Cassandra存储time series类型数据时的内部数据结构？

zoukankan html css js c++ java

Cassandra存储time series类型数据时的内部数据结构？
因为我一直想用Cassandra来存储我们的数字电表中的数据，按照之前的文章(getting-started-time-series-data-modeling )的介绍，Cassandra真的和适合用于存储time series类型的数据，那么我就想要弄清楚，对于下面这张表
CREATE TABLE temperature ( weatherstation_id text, event_time timestamp, temperature text, PRIMARY KEY (weatherstation_id,event_time));

在插入了下面这些数据之后，他内部究竟是怎么存储的？

INSERT INTO temperature(weatherstation_id,event_time,temperature) VALUES ('1234ABCD','2013-04-03 07:01:00','72F'); INSERT INTO temperature(weatherstation_id,event_time,temperature) VALUES ('1234ABCD','2013-04-03 07:02:00','73F'); INSERT INTO temperature(weatherstation_id,event_time,temperature) VALUES ('1234ABCD','2013-04-03 07:03:00','73F'); INSERT INTO temperature(weatherstation_id,event_time,temperature) VALUES ('1234ABCD','2013-04-03 07:04:00','74F');

如果按照传统的关系数据库的逻辑，那么在数据库中就存在如下行：

weatherstation_id, event_time, temprature '1234ABCD','2013-04-03 07:01:00','72F' '1234ABCD','2013-04-03 07:02:00','73F' '1234ABCD','2013-04-03 07:03:00','73F' '1234ABCD','2013-04-03 07:04:00','74F'

假如在数据库中真的也是这么存储的，那就和关系数据库一样了，那我继续使用Postgresql就可以了，还来瞎折腾干什么。

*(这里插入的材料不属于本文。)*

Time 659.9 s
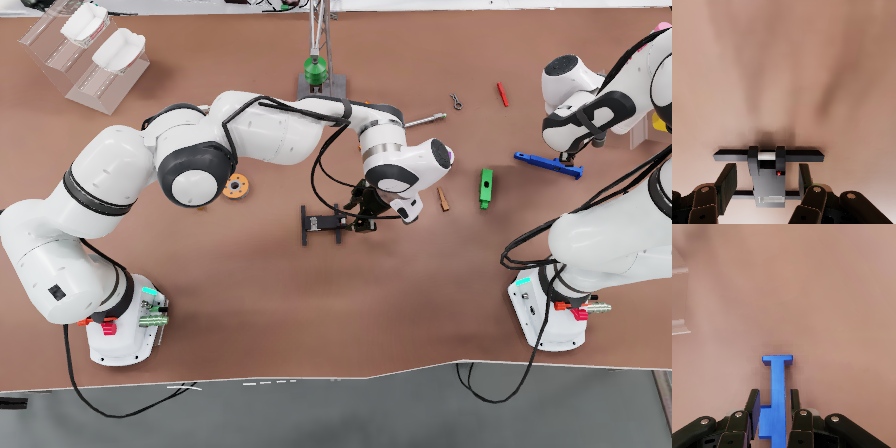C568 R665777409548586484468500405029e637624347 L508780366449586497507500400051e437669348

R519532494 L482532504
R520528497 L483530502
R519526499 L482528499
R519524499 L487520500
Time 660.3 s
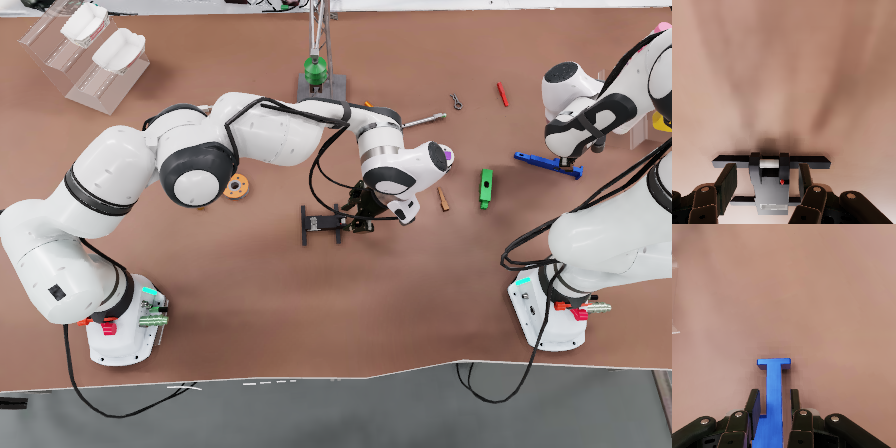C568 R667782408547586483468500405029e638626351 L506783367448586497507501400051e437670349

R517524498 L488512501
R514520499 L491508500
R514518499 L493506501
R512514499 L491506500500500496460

但是我真心希望文章getting-started-time-series-data-modeling所介绍的例子是正确的，我希望数据确实是按照下图这种方式来存储的。

也就是同一个温度气象站的所有温度数据全都存储在同一行，row key就是weatherStationId。那么我就想要弄清楚上面这个temperature 表明明只定义了weatherstation_id, event_time, temperature三列，并且weatherstation_id, event_time作为primary key，为什么到存储的时候，event_time的值就变为列名了？这里究竟是一种什么样的转换规则。

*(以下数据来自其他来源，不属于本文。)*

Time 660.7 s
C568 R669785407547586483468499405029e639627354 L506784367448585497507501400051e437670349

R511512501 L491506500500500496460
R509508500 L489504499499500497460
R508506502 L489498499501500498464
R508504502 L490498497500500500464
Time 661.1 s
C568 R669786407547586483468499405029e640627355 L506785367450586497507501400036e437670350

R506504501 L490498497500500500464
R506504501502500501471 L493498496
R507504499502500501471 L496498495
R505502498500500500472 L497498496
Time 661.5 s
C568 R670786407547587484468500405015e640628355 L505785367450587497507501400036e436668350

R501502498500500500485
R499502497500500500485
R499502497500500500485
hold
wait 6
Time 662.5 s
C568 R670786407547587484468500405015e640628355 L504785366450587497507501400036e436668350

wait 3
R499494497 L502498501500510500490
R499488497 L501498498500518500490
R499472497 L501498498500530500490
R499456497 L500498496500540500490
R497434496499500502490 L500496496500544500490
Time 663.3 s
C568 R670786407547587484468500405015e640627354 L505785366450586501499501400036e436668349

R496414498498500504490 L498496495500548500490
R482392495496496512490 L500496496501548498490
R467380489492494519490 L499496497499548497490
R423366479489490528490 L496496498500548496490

另外，在很多地方出现的这张图中，这个 row key1究竟是什么，他和primary key之间有什么关系?

在查阅了一些相关的资料，特别是看了understanding-how-cql3-maps-to-cassandras-internal-data-structure这篇文章之后，我感觉这次我真的懂了，下面来详细说说我的理解。
一、几个基本概念

首先我们来弄清楚几个基本概念

1) Primary Key;

2) Partition Key;

3) Compound Primary key;

4) Composit Partition key;

5) Clustering Key;

6) Row Key;

首先给个公式,

Primary Key = Partition Key + [Clustering Key]

Row Key=PartitionKey

这里的意思就是，Primary Key是有Partition Key 和 Clustering key组成的，其中 Clustering key是可选的。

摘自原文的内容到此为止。